Cross-embodied Co-design for Dexterous Hands
Kehlani Fay, Darin Anthony Djapri, Anya Zorin, James Clinton, Ali El Lahib, Hao Su, Michael T. Tolley, Sha Yi, Xiaolong Wang
TL;DR
The paper presents a cross-embodiment co-design framework that jointly optimizes robot hand morphology and morphology-conditioned control policies to tackle dexterous manipulation. By combining grammar-based hand generation, graph-encoded design representations, and a cross-embodiment policy trained across design families, the approach enables rapid sim-to-real design evaluation and fabrication of functional hands within 24 hours. Key findings show morphology dominates manipulation performance, with zero-shot real-world rotation demonstrated on unseen objects and multiple hands, validating the practicality of the end-to-end pipeline. The work advances dexterous robotics by enabling scalable, task-driven hand design that bridges simulation and real hardware through realistic grammars, GNN-based design embeddings, and efficient search strategies.
Abstract
Dexterous manipulation is limited by both control and design, without consensus as to what makes manipulators best for performing dexterous tasks.

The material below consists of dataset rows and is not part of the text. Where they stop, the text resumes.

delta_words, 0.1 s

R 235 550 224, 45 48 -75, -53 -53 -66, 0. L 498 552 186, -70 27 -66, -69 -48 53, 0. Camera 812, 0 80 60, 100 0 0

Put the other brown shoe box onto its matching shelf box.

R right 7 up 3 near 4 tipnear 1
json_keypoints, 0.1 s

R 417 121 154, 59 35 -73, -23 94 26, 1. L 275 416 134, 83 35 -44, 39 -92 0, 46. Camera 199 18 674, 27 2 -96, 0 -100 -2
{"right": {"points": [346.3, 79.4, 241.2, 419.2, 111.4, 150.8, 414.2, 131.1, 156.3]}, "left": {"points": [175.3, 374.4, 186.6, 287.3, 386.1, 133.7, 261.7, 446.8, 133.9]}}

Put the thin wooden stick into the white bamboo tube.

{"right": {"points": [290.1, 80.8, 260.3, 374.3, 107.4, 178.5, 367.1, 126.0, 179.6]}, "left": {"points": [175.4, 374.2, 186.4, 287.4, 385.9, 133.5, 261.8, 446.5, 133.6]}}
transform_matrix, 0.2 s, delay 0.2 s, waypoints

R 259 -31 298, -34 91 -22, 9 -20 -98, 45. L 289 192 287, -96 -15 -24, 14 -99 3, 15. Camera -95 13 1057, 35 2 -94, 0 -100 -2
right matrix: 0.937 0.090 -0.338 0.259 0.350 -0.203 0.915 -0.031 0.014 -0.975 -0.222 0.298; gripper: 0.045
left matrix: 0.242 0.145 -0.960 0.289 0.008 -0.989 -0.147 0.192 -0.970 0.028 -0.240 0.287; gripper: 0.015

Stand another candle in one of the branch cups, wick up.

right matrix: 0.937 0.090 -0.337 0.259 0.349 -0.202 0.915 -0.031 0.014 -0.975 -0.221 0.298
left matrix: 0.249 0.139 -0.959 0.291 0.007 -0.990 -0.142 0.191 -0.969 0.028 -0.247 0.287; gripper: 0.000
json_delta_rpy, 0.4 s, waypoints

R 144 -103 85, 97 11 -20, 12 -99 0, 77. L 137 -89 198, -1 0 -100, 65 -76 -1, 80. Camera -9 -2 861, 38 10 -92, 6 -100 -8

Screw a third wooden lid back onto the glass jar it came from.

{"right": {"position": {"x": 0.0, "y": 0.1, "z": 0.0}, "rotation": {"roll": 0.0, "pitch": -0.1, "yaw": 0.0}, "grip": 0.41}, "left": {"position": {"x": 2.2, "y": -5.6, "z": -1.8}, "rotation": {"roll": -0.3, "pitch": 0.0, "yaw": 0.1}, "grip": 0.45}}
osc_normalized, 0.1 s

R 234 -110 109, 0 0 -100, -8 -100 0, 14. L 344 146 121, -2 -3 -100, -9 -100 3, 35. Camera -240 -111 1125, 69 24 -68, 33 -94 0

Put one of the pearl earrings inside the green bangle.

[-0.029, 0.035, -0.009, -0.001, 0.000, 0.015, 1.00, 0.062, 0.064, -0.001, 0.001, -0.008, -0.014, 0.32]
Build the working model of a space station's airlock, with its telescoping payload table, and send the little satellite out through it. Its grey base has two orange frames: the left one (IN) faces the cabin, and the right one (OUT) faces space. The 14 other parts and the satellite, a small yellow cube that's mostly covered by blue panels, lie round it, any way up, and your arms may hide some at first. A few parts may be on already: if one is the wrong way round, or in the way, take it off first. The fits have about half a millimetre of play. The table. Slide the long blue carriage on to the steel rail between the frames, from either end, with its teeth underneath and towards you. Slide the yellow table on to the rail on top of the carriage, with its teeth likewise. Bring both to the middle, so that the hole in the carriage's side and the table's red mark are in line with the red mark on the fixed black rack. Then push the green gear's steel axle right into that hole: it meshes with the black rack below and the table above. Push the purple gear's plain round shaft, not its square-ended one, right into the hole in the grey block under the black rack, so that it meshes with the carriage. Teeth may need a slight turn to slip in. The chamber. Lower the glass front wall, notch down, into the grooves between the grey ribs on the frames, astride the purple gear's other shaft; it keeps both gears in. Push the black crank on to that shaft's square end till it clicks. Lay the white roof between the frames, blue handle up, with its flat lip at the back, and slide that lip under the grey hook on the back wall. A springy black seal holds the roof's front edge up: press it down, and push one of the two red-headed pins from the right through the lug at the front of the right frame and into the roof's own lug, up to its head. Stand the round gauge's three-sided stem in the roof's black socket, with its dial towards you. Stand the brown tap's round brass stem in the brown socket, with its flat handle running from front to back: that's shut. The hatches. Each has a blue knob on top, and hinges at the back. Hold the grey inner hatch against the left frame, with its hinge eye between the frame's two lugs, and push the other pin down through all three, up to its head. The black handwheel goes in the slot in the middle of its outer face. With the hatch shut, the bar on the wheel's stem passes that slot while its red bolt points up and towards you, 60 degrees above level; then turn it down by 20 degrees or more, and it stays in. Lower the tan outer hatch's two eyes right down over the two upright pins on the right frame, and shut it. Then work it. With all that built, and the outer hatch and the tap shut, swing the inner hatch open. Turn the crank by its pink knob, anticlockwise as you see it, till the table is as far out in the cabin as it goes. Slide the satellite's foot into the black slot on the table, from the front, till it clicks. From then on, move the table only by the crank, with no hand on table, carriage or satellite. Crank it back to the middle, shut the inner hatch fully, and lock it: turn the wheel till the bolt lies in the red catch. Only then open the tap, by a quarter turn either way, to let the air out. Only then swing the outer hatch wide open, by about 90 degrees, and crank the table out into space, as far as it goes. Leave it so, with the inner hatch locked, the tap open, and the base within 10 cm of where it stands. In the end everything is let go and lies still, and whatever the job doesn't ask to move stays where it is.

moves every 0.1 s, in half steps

This raises a fundamental challenge: how should we design and control robot manipulators that are optimized for dexterity? We present a co-design framework that learns task-specific hand morphology and complementary dexterous control policies. The framework supports 1) an expansive morphology search space including joint, finger, and palm generation, 2) scalable evaluation across the wide design space via morphology-conditioned cross-embodied control, and 3) real-world fabrication with accessible components. We evaluate the approach across multiple dexterous tasks, including in-hand rotation with simulation and real deployment. Our framework enables an end-to-end pipeline that can design, train, fabricate, and deploy a new robotic hand in under 24 hours. The full framework will be open-sourced and available on our website.